In the paper by Littlejohn, 1983, the canonical Hamiltonian $h_c$ of a charged particle in electromagnetic field is given by,
$$ h_c (\vec{q}, \vec{p}, t) = \frac{1}{2m} \left[ \vec{p} - \frac{e}{c} \vec{A}(\vec{q},t) \right]^2 + e\phi(\vec{q},t) \tag{1} $$
Here, $(\vec{q},\vec{p})$ represents the canonical position and momentum of the charged particle.
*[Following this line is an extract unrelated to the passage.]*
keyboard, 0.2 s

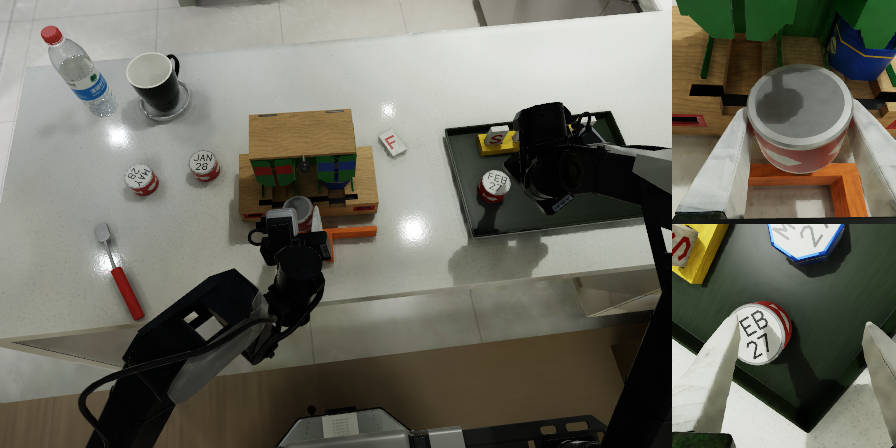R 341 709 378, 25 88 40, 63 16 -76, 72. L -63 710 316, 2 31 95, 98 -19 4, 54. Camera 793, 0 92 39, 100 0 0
Let $z = z(\vec{q},\vec{p},t)$ represent an arbitrary coordinate system on phase space. The Poincare-Cartan differential one-form is given by,
$$ \gamma = \sum_{i=1}^{6} \gamma_i \mathrm{d}z_i - h\mathrm{d}t \tag{2} $$
where
$$ \gamma_i(z,t) = \vec{p} \cdot \frac{\partial \vec{q}}{\partial z_i} \tag{3} $$
$$ h(z,t) = h_c - \vec{p} \cdot \frac{\partial \vec{q}}{\partial t} \tag{4} $$
Let us now write $z = z(\vec{x},\vec{v})$, where the $\vec{x}$ is the particle position and $\vec{v}$ is its velocity. They are related to canonical coordinates as, $\vec{x} = \vec{q}$ and $\vec{v} = \frac{1}{m} \left( \vec{p} - \frac{e}{c} \vec{A}(\vec{q},t) \right)$.
Using (2), (3) and (4), then Poincare-Cartan form for charged particle is (given in reference Eq(18)),
$$ \gamma = \left[m\vec{v} + \frac{e}{c} \vec{A}(\vec{x},t) \right] \cdot \mathrm{d} \vec{x} - \left( \frac{1}{2}m \vec{v}^2 + e\phi(\vec{x},t) \right) \mathrm{d}t \tag{5} $$
Question?
What happened to the second term in (4), i.e. $\vec{p} \cdot \frac{\partial \vec{q}}{\partial t}$ Am I missing anything here?